Accounts obtained by the AFR from Apple Sales International indicate that, over the last 12 years, Australians spent $26.7 billion on Apple products, yet Apple paid only $193 million (equivalent to 0.7 percent of revenues) to the ATO. According to the AFR, $8.9 billion was shifted to its Irish subsidiary, Apple Sales International, supposedly as payment for intellectual property rights.
Apple Sales International has reported more than $112 billion of profits in the last five years, according to the AFR. Yet Apple’s accounts show it has paid less than 50¢ in tax on every $1,000 of income.
And there are plenty more bad apples in the barrel: Google, Amazon and Starbucks have all been called before US congressional committees for channelling profits through tax havens such as Bermuda.
These rotten apples are not just depriving us of funds to pay for our schools, hospitals and infrastructure. They are also up to their ears in exploitative labour practices and environmental vandalism.
In 2010, several suicides at Foxconn, one of Apple’s major suppliers in China, led to scrutiny that exposed harsh working conditions that breached health and safety standards and exceeded legal limits on overtime. These allegations have continued to plague Apple.
In March last year, China Labor Watch reported that employees at three Chinese factories of another major Apple supplier, Pegatron, had suffered from excessive overtime (calculated as more than 60 work hours per week) and low wages. The report described management abuses, pollution issues and recruitment of underage workers.
Of course this kind of plunder is of little concern to our politicians and their business backers. What needles them more is the outcry from Australian businesses that lack the muscle to take advantage of global tax havens. As Taxpayers Australia spokesperson Mark Chapman told the AFR, “[Apple’s tax evasion] is all legal but decidedly unfair. Domestic businesses don’t have the opportunity, the resources or, in most cases, the inclination to set up these kinds of complex transnational structures.”

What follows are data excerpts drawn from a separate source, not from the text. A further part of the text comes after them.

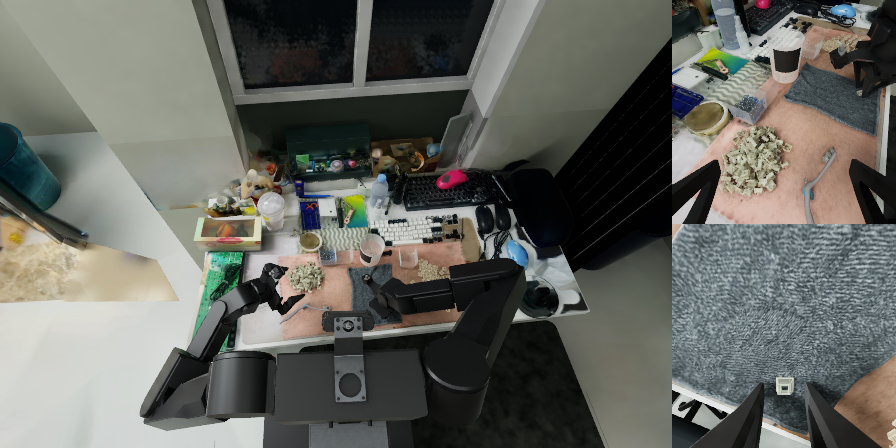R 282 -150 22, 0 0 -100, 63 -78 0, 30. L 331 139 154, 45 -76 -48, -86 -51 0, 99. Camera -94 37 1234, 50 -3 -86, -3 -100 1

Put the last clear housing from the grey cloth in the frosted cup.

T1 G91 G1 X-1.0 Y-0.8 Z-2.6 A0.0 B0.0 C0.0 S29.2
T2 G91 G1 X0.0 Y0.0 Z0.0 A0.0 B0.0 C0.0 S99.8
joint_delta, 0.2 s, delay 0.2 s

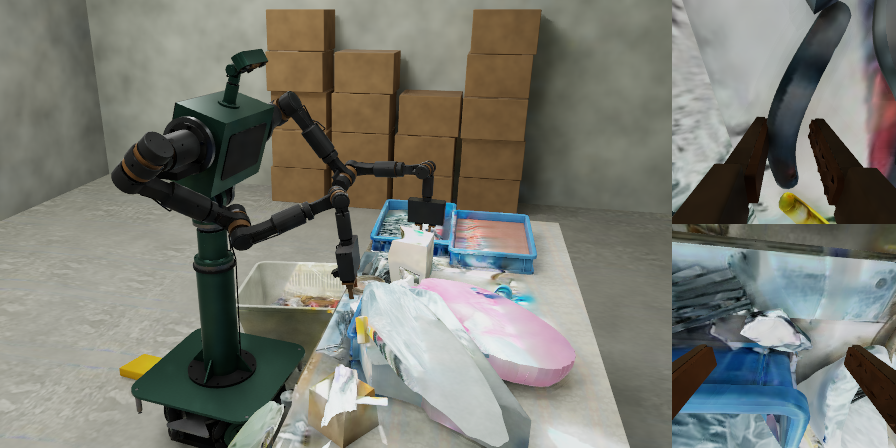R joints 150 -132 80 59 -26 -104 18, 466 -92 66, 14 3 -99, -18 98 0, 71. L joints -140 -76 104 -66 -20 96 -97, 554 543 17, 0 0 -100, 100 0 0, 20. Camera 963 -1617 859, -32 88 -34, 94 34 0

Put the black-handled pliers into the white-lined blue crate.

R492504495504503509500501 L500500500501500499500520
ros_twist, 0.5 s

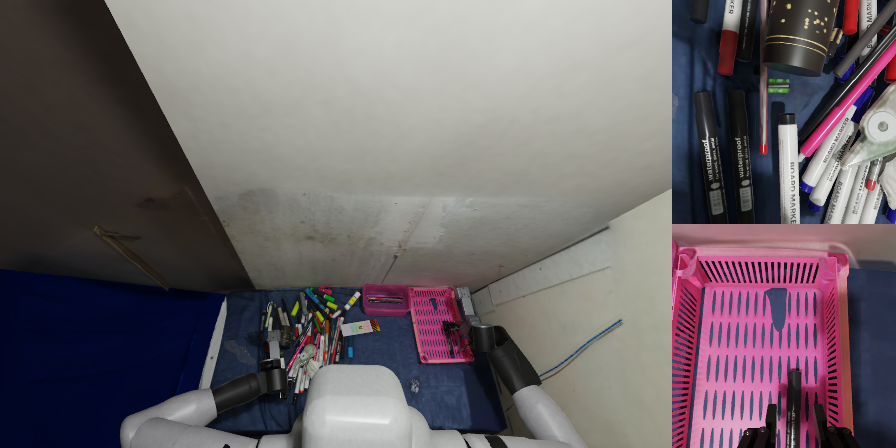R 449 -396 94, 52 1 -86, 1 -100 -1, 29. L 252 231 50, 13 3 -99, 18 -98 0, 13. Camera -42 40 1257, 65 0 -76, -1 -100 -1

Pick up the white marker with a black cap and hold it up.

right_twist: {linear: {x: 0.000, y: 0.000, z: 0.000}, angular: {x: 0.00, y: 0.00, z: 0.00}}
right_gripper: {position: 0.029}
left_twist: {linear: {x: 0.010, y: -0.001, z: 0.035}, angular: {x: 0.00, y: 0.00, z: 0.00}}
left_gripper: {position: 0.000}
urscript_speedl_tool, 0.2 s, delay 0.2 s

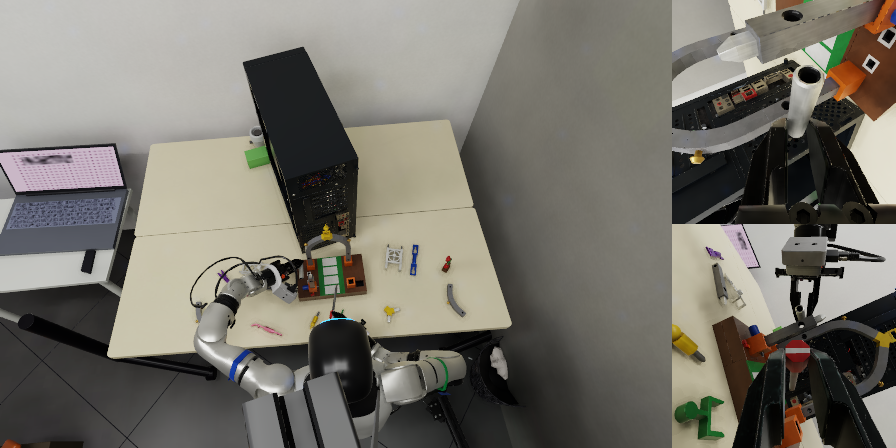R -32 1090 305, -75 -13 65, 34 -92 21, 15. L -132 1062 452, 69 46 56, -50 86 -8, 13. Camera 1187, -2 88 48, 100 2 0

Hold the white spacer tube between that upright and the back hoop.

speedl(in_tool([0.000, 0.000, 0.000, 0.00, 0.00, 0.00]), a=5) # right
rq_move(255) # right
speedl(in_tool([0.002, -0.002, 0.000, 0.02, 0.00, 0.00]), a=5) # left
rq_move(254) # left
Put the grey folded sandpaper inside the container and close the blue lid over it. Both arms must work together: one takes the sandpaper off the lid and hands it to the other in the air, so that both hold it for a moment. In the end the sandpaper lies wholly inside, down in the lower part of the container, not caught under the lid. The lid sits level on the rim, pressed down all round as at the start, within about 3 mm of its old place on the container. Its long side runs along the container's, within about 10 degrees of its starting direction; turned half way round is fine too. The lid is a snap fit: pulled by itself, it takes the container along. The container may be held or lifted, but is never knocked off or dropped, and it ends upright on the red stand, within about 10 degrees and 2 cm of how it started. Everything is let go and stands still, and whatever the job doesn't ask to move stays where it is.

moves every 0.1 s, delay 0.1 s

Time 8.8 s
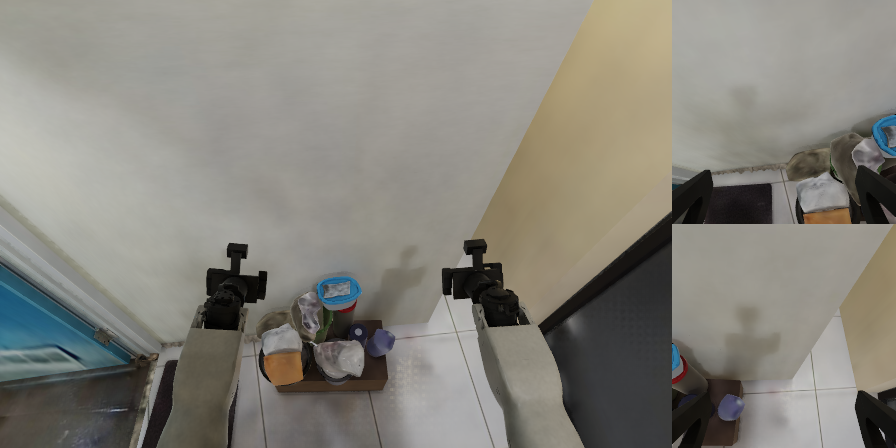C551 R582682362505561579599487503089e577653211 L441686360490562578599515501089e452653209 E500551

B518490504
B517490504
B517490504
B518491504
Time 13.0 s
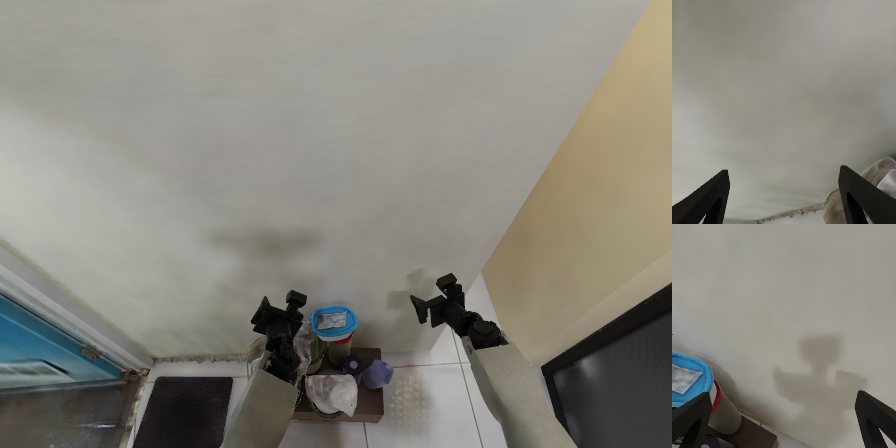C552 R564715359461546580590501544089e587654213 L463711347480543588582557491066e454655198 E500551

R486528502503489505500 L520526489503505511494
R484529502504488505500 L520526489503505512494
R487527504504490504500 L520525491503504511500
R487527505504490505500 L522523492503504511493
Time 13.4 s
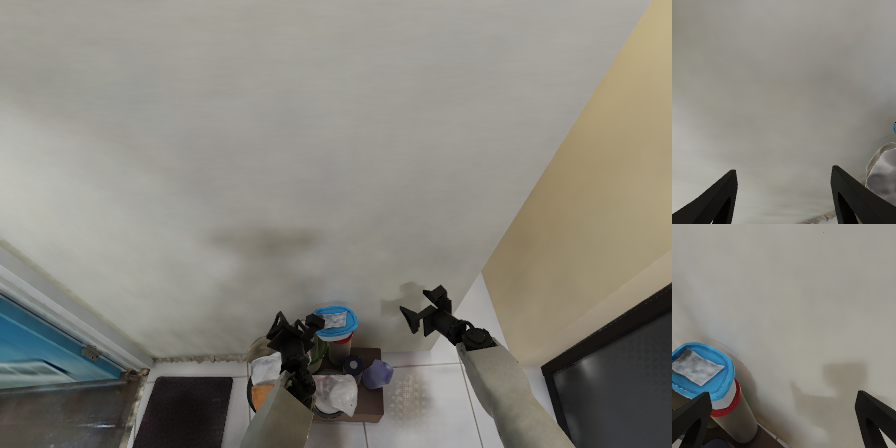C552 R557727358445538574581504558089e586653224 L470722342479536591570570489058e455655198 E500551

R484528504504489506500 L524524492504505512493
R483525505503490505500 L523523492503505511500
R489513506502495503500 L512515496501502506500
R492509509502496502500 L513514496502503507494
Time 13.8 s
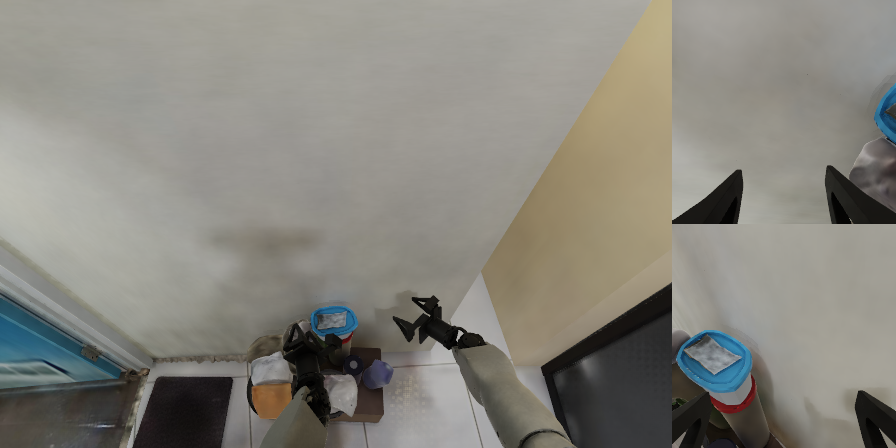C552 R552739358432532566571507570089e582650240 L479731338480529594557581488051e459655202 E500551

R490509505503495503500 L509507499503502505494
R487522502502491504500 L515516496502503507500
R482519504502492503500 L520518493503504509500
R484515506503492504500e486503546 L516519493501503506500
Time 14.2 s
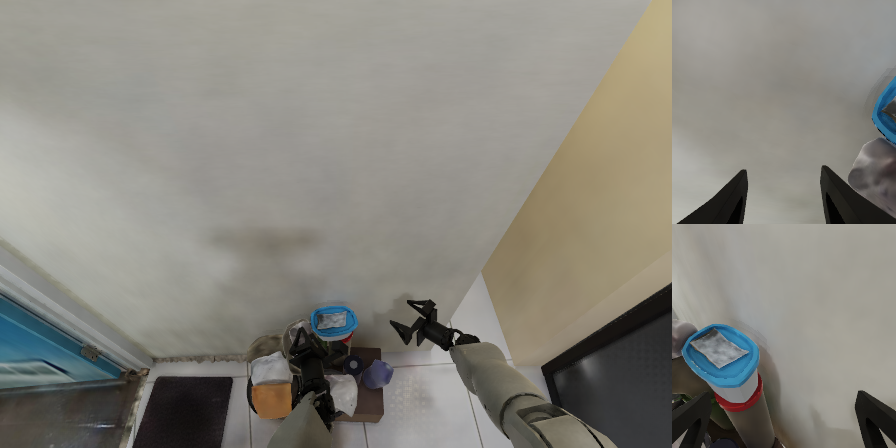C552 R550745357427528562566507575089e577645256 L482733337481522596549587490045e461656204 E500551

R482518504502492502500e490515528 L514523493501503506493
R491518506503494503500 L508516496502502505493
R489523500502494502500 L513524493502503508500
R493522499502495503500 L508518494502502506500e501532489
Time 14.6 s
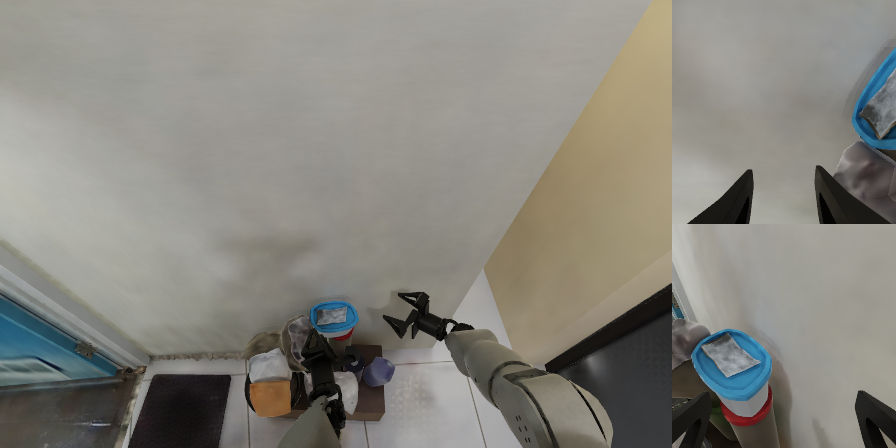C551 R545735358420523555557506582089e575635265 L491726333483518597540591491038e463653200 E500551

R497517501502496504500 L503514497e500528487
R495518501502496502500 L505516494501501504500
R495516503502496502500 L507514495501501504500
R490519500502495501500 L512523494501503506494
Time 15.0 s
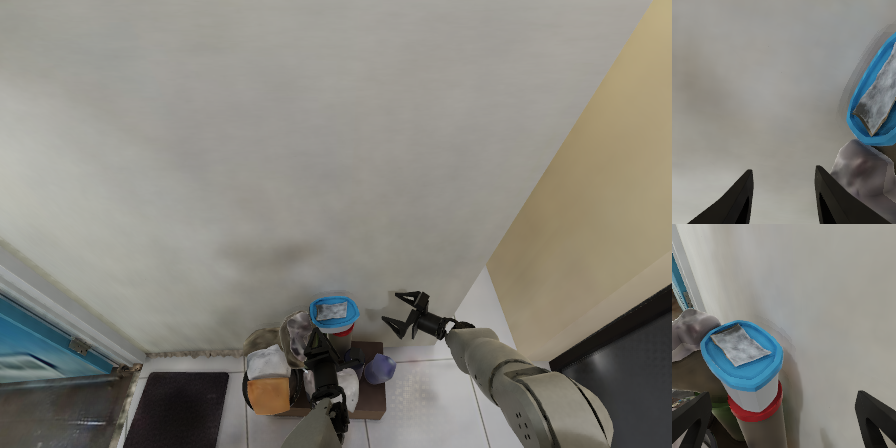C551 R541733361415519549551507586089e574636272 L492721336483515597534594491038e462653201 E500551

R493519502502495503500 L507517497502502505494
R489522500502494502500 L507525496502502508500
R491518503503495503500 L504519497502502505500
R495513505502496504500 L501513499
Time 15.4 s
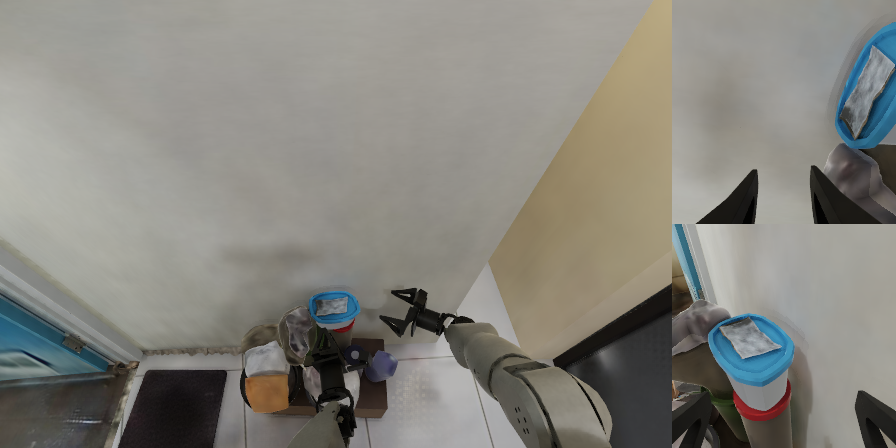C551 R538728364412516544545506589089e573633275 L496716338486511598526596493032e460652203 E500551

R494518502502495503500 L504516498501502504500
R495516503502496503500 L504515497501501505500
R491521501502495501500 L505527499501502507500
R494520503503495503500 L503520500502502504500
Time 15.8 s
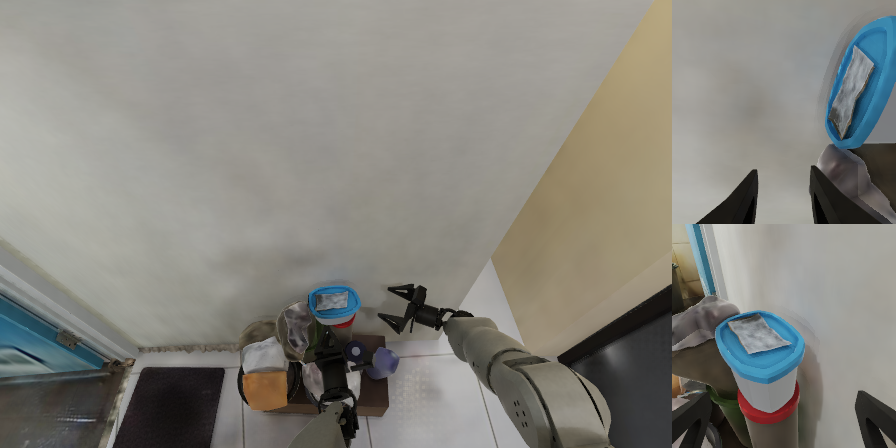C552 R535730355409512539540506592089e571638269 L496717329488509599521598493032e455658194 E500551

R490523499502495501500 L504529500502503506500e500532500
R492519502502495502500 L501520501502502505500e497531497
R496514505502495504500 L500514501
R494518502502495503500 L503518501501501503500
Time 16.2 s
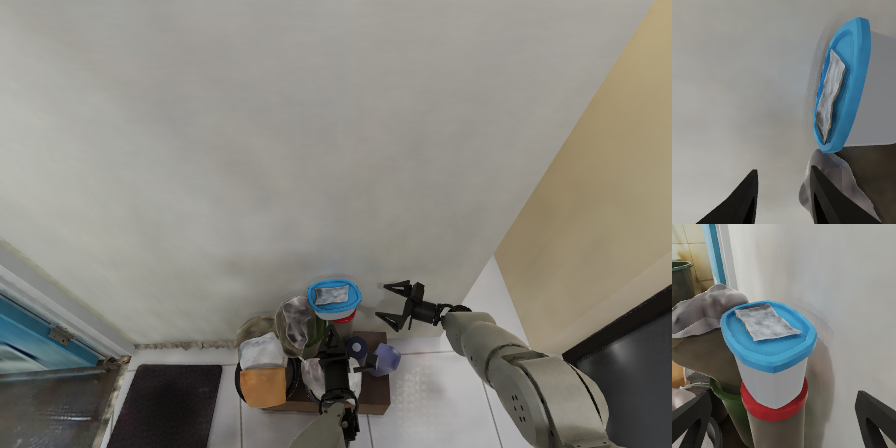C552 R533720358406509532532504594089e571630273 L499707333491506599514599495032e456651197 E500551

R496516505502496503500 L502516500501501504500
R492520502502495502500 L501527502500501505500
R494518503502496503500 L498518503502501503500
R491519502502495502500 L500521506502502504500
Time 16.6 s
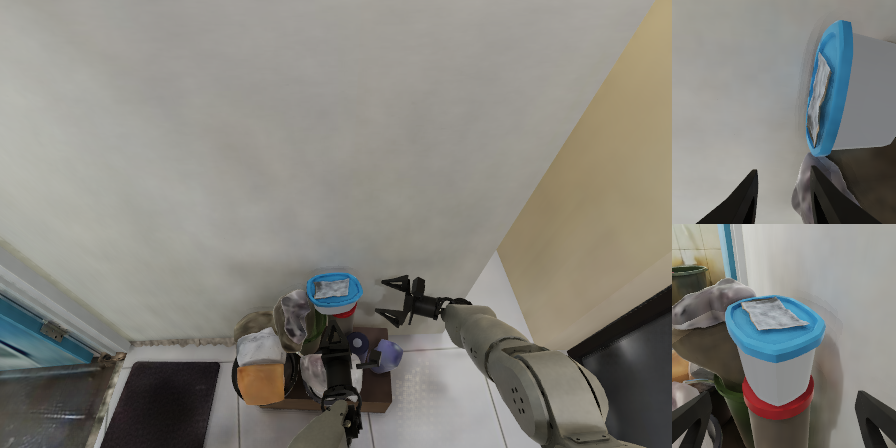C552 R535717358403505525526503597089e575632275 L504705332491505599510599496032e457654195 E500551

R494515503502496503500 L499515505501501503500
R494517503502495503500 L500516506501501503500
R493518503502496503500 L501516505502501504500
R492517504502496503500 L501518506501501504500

Capitalism is a dog-eat-dog system. Businesses must compete for market share; those that don’t soon hit the wall. Indeed, corporate tax evasion in Australia is nothing new. In 1987, the ATO’s annual report documented 6,688 cases of Australian companies involved in what had become known as “bottom of the harbour schemes”. They were stripped of assets and accumulated profits, leaving them unable to pay their tax bills. In 1998, Chris Corrigan tried the same trick with Patrick Stevedores before sacking the company’s maritime workforce.
In January this year, Tony Abbott told World Economic Forum delegates in Davos that “taxes need to be fair, as well as low, in order to preserve the legitimacy of free markets”. What he meant was that bigger corporations need to contribute something in order that the whole capitalist system – geared as it is towards accumulating profits, not meeting people’s needs – won’t be brought into disrepute.
Next time Hockey tells us that we all need to get into some “heavy lifting” for the good of the country, we should collectively point the finger at those corporate robber barons whose ill-gotten wealth has been squirreled away in the tax havens of Ireland, Bermuda, Luxembourg and the Cayman Islands.